Когда один купец по имени Леонардо Бартолини сказал ему во время игра в тавлеи что-то такое, что ему не понравилось, и он припомнил, что у купца было несколько братьев, из которых один, маэстро Марко, был весьма сведущ в богословии, а другой, по имени Товия, – ничтожным и придурковатым человеком, то он ответил ему: «Я терплю это от тебя как от скотины; самый мудрый из вас – Товия, если прибавить к нему еще маэстро Марко».
Таким образом, он как никто другой, имел всегда наготове ответ.
Так вот я хочу рассказать, что когда Карминьяно проходил однажды по Фраскато, он услышал, что между какими-то игроками в тавлеи происходил горячий спор. Один из них был важным человеком и принадлежал к известной семье; другой был маленький человечек с ничтожным положением.
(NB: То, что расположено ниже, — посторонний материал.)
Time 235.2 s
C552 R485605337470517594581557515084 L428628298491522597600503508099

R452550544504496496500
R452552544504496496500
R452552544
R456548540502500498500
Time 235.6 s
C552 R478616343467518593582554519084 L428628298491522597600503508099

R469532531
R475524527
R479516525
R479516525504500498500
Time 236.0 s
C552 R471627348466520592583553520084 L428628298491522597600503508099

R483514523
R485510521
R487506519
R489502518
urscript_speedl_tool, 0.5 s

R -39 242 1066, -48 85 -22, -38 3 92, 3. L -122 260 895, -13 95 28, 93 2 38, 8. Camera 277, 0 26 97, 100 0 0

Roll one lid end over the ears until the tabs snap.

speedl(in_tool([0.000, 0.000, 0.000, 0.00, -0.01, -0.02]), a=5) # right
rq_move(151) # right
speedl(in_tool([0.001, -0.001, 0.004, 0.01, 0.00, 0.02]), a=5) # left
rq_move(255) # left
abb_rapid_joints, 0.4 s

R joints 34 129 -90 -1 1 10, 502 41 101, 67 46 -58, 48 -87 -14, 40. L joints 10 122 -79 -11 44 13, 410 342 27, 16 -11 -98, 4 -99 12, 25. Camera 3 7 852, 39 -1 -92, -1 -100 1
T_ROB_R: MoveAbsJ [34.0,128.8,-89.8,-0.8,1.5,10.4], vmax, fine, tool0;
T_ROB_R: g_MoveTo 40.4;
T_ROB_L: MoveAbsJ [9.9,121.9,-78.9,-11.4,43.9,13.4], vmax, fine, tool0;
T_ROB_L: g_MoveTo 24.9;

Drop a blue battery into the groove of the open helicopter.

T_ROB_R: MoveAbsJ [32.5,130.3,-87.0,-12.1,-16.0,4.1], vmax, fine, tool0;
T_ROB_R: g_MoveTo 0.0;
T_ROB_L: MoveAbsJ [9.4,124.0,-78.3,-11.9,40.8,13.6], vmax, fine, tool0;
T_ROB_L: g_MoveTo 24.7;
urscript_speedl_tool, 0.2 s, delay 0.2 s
Вокруг игроков собралось много народа, но никто не хотел сказать, кто из них был прав и кто неправ.
Сообразив в чем дело, Карминьяно выступил вперед: «Я скажу, кто неправ. Давай, решим на кулаках».
Когда важный человек, которому не хотелось, чтобы спор разрешали, сказал: «Как ты это скажешь, когда тебя здесь не было?»
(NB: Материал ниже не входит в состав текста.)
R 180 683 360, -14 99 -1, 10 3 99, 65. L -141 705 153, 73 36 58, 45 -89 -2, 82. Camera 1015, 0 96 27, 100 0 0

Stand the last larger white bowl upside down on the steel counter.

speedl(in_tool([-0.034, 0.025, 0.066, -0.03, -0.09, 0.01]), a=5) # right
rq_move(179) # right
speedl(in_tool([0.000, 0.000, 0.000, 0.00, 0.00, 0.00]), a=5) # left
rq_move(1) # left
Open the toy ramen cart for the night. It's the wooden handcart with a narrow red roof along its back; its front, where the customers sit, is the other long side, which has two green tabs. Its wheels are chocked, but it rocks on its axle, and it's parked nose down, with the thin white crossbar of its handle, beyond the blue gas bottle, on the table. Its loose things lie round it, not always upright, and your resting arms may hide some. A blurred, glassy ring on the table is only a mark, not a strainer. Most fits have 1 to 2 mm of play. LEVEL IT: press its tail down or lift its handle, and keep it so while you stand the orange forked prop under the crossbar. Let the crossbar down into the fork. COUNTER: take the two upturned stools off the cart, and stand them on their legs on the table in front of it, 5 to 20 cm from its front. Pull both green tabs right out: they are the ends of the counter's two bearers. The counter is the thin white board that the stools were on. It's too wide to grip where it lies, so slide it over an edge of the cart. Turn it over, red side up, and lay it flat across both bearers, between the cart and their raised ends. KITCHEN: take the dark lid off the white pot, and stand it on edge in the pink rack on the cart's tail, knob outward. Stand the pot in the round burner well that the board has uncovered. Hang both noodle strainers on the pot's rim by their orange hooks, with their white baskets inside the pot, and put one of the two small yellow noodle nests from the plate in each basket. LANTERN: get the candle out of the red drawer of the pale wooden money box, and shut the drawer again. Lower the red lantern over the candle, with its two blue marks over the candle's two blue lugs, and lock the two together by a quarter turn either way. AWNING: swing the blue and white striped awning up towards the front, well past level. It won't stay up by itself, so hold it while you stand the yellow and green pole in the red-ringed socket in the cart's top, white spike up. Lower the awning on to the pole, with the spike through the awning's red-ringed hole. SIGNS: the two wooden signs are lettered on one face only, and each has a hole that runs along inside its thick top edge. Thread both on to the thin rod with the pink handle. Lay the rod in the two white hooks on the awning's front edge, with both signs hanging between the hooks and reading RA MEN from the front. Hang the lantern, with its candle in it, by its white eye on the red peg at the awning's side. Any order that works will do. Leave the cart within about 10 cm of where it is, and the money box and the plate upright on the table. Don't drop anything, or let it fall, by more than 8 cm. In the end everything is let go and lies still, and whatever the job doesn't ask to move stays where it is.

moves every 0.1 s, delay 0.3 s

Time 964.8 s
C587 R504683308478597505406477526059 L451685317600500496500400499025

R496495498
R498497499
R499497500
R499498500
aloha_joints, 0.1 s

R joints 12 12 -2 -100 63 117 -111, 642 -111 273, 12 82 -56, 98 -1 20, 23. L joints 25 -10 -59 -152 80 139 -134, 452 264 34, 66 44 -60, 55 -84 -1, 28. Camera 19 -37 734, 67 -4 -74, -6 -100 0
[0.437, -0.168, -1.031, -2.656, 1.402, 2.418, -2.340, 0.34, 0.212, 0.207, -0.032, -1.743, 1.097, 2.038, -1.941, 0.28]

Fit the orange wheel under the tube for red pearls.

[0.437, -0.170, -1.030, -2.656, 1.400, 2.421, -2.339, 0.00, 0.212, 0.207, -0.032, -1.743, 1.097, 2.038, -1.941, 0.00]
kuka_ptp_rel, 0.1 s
Карминьяно ответил на это: «Я скажу тебе потому, что знаю ваш спор, и скажу так, что ты ничего мне не сможешь возразить».
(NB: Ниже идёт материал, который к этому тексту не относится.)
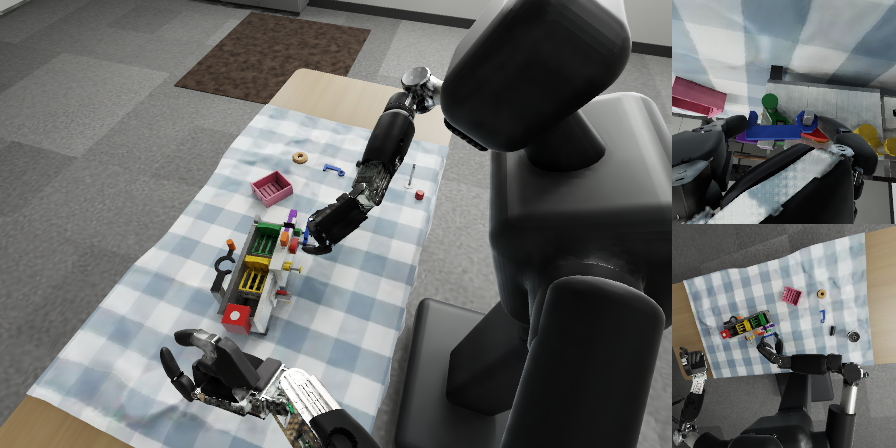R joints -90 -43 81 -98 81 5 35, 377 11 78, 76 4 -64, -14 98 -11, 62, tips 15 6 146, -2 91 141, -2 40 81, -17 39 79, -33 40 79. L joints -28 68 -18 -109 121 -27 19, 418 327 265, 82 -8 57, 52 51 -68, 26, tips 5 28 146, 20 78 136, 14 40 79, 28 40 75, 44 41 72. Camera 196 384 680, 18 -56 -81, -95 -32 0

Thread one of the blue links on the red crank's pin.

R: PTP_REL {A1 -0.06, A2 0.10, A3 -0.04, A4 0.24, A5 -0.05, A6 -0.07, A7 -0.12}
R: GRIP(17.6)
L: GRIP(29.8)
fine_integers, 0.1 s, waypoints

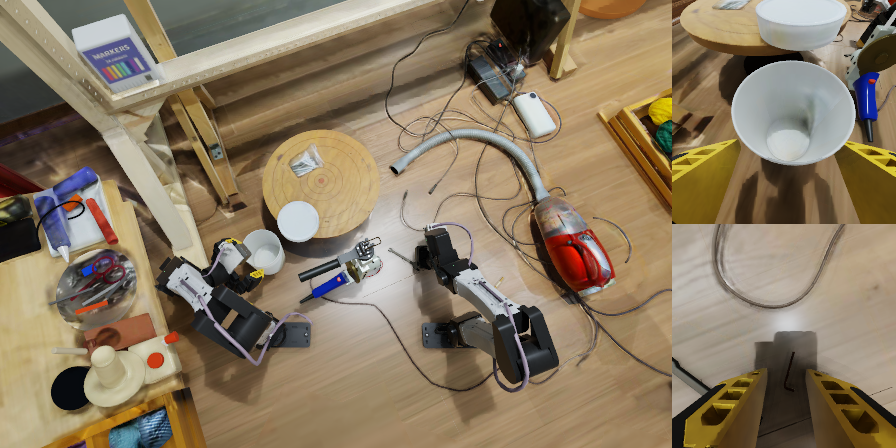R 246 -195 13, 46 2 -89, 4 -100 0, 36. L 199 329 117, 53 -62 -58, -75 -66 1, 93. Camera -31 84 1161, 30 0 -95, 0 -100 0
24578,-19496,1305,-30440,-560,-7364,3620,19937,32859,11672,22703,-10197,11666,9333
Скромный человек, участвовавший в игре, заявил: «Что касается меня, то я согласен и прошу тебя, ради бога, сказать свое слово».
Тогда важный игрок, видя, что дело зашло далеко и может кончиться плохо, поворачивается к Карминьяно и говорит ему: «Я тоже согласен, только ради того, чтобы услышать, что ты скажешь».
Тогда Карминьяно сказал: «Я скажу, и говорю, что неправ ты. Ведь если бы ты был прав, то находящиеся здесь признали бы это, когда спор возник, и сказали бы это. Но так как ты вовсе неправ, то они не посмели сказать это, потому что на твоей стороне сила. А потому прав тот, кто играл с тобой».
Обступившие их говорили вполголоса: «Ты говоришь правду». Важный человек стал угрожать Карминьяно, говоря: «Из-за тебя я проигрываю. Клянусь телом и кровью, я тебе отплачу за это».
Карминьяно сказал тогда: «Я говорил тебе вначале, что хотел разрешить спор на кулаках и хочу еще, если я плохо рассудил. Пусть скажут все присутствующие, и если язык у них не поворачивается, то прикажи принести белые и черные бобы, и пусть они это скажут».
Влиятельный человек очень испугался этого решения и ответил «Игра в тавлеи не может ставиться в зависимость от бобов», и, покачав головой, он прибавил: «Я запомню это».
Карминьяно заметил тогда: «Запомни же», и, со своими слезящимися глазами и сопливым носом, пошел дальше.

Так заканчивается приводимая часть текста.